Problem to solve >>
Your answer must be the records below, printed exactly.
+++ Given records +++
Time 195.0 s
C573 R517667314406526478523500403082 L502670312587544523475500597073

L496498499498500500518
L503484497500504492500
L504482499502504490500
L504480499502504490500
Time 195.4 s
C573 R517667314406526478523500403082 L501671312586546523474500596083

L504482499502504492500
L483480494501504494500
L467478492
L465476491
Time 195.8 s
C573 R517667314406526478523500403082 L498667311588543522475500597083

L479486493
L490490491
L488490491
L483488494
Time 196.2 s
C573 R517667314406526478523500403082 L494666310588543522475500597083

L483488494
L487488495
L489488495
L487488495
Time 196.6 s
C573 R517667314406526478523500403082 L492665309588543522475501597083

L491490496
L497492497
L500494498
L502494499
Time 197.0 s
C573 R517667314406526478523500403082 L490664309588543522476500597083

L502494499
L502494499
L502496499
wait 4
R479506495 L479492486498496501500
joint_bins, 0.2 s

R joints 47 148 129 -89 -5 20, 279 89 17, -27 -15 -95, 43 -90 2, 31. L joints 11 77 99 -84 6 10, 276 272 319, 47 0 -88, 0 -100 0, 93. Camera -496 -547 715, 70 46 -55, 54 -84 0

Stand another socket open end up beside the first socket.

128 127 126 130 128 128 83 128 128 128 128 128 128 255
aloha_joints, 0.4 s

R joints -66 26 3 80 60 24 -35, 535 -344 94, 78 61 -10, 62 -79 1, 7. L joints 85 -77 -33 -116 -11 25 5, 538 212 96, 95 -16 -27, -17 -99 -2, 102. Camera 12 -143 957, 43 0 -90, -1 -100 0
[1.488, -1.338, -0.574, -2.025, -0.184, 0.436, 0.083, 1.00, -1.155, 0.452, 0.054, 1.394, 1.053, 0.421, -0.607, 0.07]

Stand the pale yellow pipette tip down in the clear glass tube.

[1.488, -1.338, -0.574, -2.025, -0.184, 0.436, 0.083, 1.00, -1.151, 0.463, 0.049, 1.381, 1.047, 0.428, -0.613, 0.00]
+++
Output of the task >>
Time 195.0 s
C573 R517667314406526478523500403082 L502670312587544523475500597073

L496498499498500500518
L503484497500504492500
L504482499502504490500
L504480499502504490500
Time 195.4 s
C573 R517667314406526478523500403082 L501671312586546523474500596083

L504482499502504492500
L483480494501504494500
L467478492
L465476491
Time 195.8 s
C573 R517667314406526478523500403082 L498667311588543522475500597083

L479486493
L490490491
L488490491
L483488494
Time 196.2 s
C573 R517667314406526478523500403082 L494666310588543522475500597083

L483488494
L487488495
L489488495
L487488495
Time 196.6 s
C573 R517667314406526478523500403082 L492665309588543522475501597083

L491490496
L497492497
L500494498
L502494499
Time 197.0 s
C573 R517667314406526478523500403082 L490664309588543522476500597083

L502494499
L502494499
L502496499
wait 4
R479506495 L479492486498496501500
joint_bins, 0.2 s

R joints 47 148 129 -89 -5 20, 279 89 17, -27 -15 -95, 43 -90 2, 31. L joints 11 77 99 -84 6 10, 276 272 319, 47 0 -88, 0 -100 0, 93. Camera -496 -547 715, 70 46 -55, 54 -84 0

Stand another socket open end up beside the first socket.

128 127 126 130 128 128 83 128 128 128 128 128 128 255
aloha_joints, 0.4 s

R joints -66 26 3 80 60 24 -35, 535 -344 94, 78 61 -10, 62 -79 1, 7. L joints 85 -77 -33 -116 -11 25 5, 538 212 96, 95 -16 -27, -17 -99 -2, 102. Camera 12 -143 957, 43 0 -90, -1 -100 0
[1.488, -1.338, -0.574, -2.025, -0.184, 0.436, 0.083, 1.00, -1.155, 0.452, 0.054, 1.394, 1.053, 0.421, -0.607, 0.07]

Stand the pale yellow pipette tip down in the clear glass tube.

[1.488, -1.338, -0.574, -2.025, -0.184, 0.436, 0.083, 1.00, -1.151, 0.463, 0.049, 1.381, 1.047, 0.428, -0.613, 0.00]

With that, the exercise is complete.